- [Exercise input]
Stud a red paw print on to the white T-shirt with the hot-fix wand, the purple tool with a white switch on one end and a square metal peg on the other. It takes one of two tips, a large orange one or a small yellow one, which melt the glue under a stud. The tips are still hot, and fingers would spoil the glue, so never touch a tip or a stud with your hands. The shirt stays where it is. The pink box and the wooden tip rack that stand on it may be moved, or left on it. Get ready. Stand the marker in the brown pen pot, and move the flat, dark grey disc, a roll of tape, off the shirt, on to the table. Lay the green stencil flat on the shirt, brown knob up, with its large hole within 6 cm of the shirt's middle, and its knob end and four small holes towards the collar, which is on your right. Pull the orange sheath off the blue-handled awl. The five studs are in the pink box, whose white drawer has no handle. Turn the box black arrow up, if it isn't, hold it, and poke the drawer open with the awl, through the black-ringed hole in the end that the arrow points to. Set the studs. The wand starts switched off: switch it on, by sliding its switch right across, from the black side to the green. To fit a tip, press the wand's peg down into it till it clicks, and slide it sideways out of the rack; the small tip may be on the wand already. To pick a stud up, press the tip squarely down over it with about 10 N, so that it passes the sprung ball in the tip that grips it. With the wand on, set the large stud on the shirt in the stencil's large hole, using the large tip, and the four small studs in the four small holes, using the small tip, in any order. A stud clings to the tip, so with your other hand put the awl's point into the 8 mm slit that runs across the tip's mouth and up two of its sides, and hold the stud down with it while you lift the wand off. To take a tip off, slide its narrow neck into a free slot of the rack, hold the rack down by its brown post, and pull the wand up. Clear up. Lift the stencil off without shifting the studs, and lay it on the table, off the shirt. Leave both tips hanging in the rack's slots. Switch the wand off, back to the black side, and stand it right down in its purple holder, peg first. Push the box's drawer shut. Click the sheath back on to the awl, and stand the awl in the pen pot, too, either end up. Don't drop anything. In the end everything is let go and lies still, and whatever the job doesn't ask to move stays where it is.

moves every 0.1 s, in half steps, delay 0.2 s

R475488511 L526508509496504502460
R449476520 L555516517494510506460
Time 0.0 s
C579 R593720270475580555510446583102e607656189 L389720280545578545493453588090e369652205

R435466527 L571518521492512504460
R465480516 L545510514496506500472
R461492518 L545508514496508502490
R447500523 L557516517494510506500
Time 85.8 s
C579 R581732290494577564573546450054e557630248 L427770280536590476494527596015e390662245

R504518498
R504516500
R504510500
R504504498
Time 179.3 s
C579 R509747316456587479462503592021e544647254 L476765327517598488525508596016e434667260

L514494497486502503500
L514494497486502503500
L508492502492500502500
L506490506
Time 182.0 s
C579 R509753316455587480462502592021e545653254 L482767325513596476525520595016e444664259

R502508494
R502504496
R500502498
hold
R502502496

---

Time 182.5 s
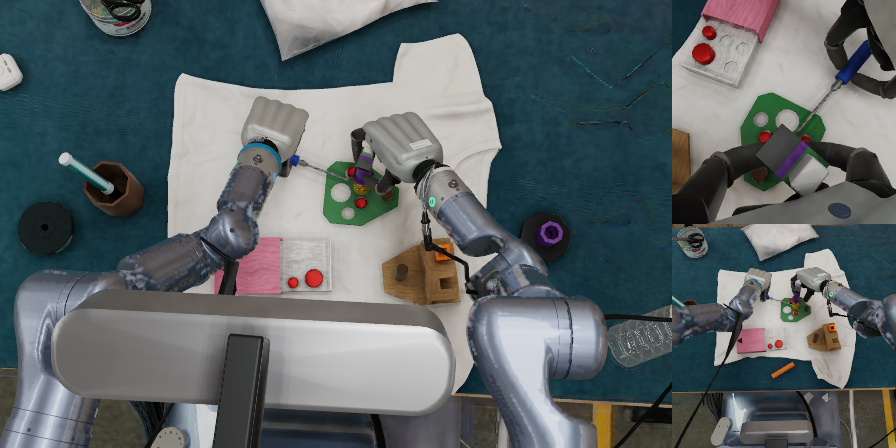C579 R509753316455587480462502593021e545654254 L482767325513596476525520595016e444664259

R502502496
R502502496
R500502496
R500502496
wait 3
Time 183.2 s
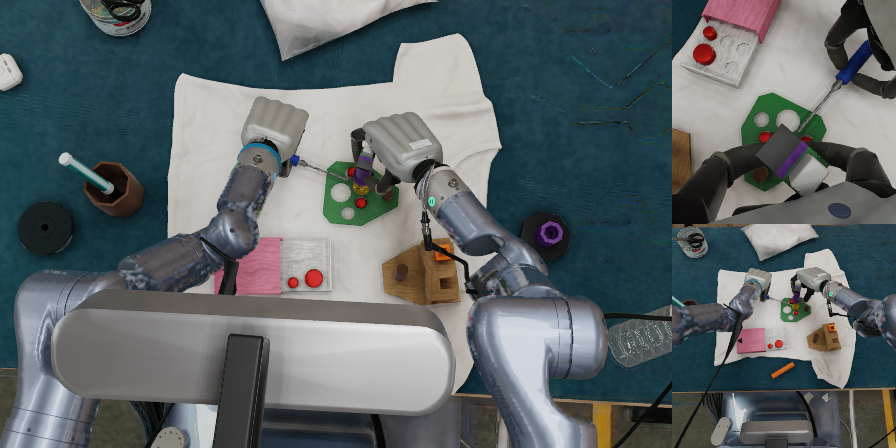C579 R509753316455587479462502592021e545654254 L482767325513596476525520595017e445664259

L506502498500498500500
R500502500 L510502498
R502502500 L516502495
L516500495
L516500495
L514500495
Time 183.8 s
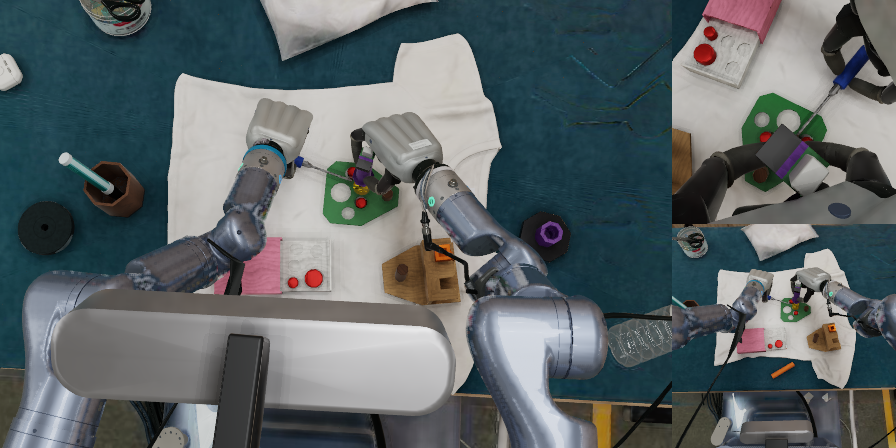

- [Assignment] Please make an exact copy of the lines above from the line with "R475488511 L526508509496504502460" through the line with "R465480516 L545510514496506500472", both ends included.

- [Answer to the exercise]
R475488511 L526508509496504502460
R449476520 L555516517494510506460
Time 0.0 s
C579 R593720270475580555510446583102e607656189 L389720280545578545493453588090e369652205

R435466527 L571518521492512504460
R465480516 L545510514496506500472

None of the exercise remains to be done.